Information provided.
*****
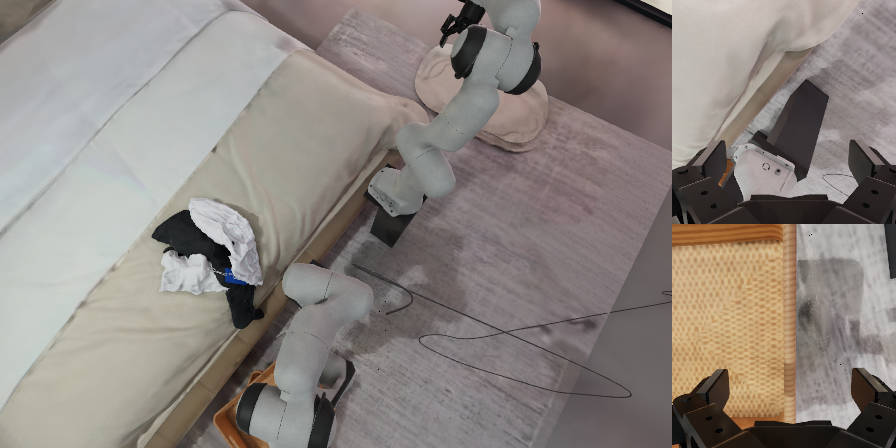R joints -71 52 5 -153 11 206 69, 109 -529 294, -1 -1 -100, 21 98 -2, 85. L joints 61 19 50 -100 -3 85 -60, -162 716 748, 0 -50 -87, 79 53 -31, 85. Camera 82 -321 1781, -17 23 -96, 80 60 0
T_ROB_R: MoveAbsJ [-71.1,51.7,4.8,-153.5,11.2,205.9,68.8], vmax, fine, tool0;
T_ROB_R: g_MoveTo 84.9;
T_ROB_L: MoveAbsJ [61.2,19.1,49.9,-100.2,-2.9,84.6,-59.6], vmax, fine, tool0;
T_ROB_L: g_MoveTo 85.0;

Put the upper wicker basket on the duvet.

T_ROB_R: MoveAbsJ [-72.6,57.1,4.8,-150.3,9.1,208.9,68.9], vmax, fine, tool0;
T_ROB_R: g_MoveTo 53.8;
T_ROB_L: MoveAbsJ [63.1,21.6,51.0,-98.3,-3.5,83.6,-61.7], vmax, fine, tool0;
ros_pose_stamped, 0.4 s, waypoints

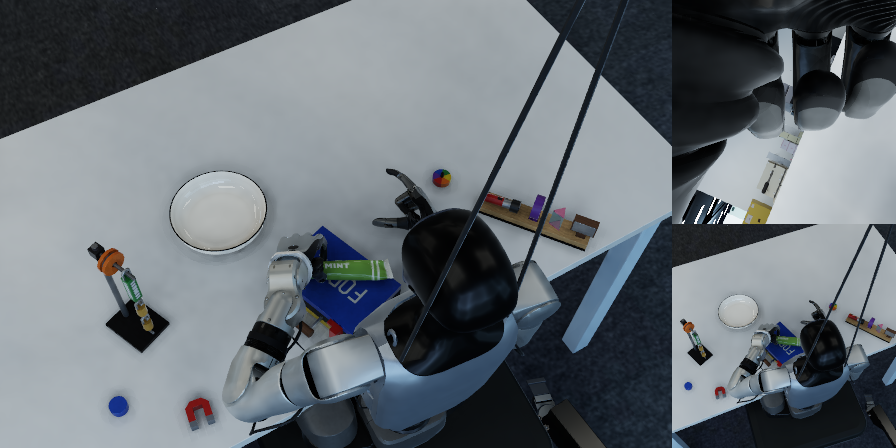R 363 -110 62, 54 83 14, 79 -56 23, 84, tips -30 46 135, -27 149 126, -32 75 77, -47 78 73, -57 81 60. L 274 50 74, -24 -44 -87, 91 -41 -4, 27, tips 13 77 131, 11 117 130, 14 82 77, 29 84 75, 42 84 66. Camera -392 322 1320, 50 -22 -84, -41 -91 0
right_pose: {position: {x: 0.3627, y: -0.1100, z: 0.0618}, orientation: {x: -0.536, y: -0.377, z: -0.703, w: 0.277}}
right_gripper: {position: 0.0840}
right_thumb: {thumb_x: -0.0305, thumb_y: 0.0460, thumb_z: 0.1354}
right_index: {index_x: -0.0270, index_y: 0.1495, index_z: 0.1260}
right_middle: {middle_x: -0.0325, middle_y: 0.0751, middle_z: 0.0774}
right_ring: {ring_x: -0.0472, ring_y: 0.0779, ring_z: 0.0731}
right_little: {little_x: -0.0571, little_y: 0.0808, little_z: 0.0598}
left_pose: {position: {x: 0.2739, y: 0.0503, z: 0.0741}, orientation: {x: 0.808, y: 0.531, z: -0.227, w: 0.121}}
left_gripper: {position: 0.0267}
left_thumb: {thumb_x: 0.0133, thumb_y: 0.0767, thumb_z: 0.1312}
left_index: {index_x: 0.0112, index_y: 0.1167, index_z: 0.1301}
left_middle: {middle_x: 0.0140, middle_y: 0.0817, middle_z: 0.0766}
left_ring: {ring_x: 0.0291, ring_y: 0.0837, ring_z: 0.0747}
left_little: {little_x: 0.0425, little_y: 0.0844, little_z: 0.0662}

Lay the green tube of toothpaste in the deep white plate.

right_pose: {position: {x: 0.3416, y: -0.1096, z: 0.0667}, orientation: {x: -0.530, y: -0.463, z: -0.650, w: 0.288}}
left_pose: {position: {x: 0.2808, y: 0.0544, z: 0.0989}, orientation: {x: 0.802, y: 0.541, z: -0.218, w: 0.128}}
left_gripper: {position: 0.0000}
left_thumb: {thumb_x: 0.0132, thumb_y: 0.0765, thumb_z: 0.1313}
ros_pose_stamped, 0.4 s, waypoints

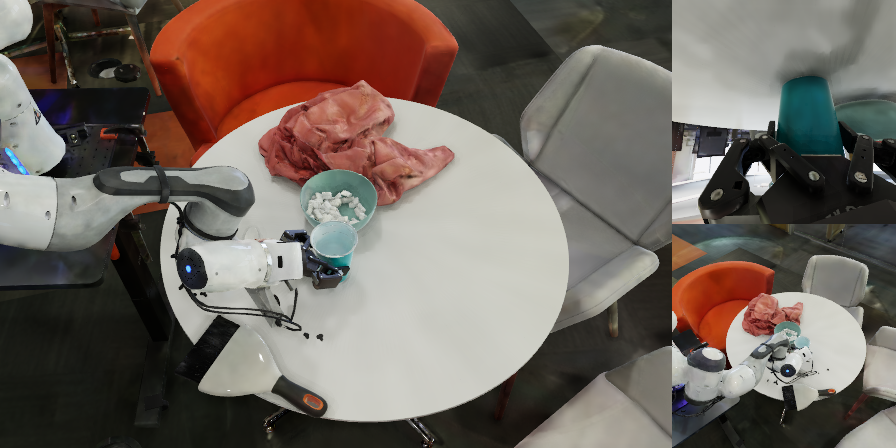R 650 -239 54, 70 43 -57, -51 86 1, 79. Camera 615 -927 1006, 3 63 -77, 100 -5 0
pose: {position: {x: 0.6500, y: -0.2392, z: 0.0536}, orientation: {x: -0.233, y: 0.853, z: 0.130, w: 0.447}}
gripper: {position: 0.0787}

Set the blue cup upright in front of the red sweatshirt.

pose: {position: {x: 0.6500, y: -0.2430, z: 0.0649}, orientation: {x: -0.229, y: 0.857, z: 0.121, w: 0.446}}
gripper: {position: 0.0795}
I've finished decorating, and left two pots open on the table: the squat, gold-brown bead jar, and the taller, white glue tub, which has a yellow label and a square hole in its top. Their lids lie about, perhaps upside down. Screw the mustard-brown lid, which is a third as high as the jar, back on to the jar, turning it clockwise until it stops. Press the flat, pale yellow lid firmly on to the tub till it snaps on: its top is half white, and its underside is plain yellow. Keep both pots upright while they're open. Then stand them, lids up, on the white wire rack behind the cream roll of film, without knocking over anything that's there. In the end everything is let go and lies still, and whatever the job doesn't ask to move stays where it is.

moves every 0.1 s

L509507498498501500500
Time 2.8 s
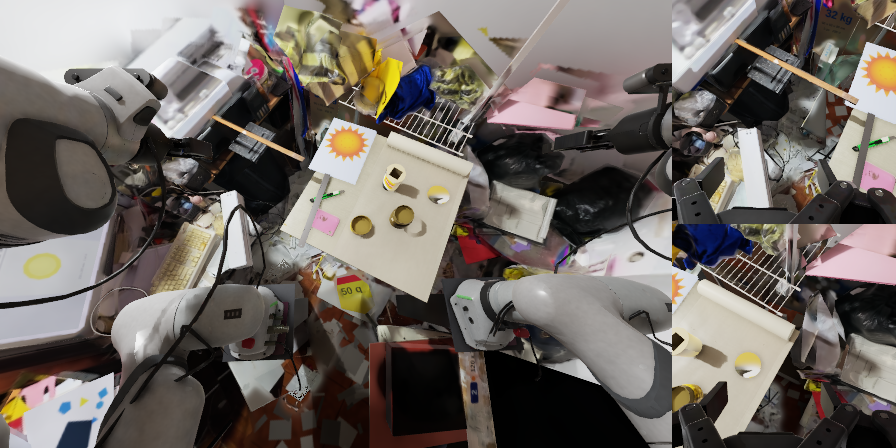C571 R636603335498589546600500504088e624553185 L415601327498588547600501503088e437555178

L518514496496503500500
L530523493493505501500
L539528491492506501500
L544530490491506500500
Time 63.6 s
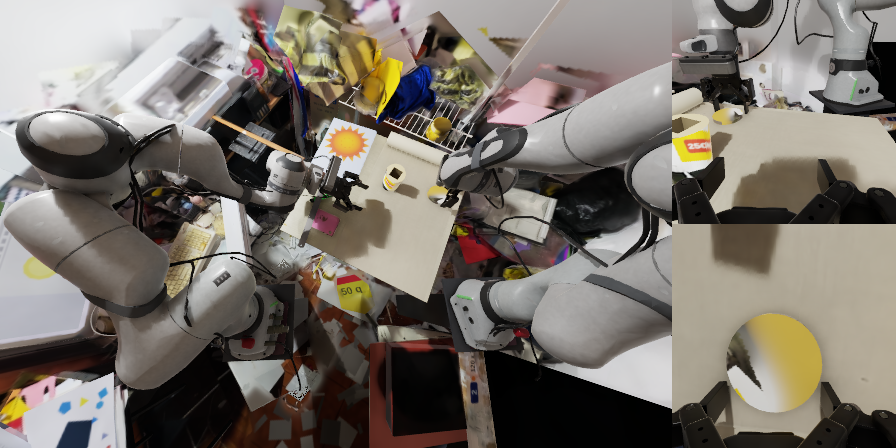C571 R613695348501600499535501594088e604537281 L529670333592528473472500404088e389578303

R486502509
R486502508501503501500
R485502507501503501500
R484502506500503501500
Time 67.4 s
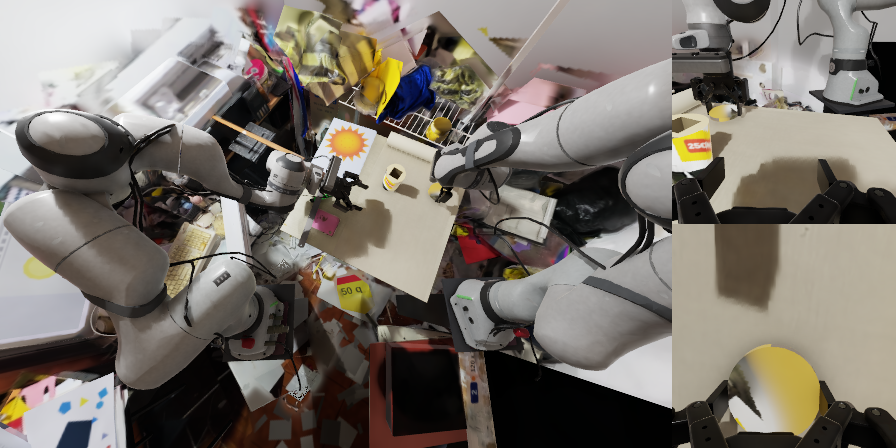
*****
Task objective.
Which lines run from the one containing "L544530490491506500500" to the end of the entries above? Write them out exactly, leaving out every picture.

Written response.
L544530490491506500500
Time 63.6 s
C571 R613695348501600499535501594088e604537281 L529670333592528473472500404088e389578303

R486502509
R486502508501503501500
R485502507501503501500
R484502506500503501500
Time 67.4 s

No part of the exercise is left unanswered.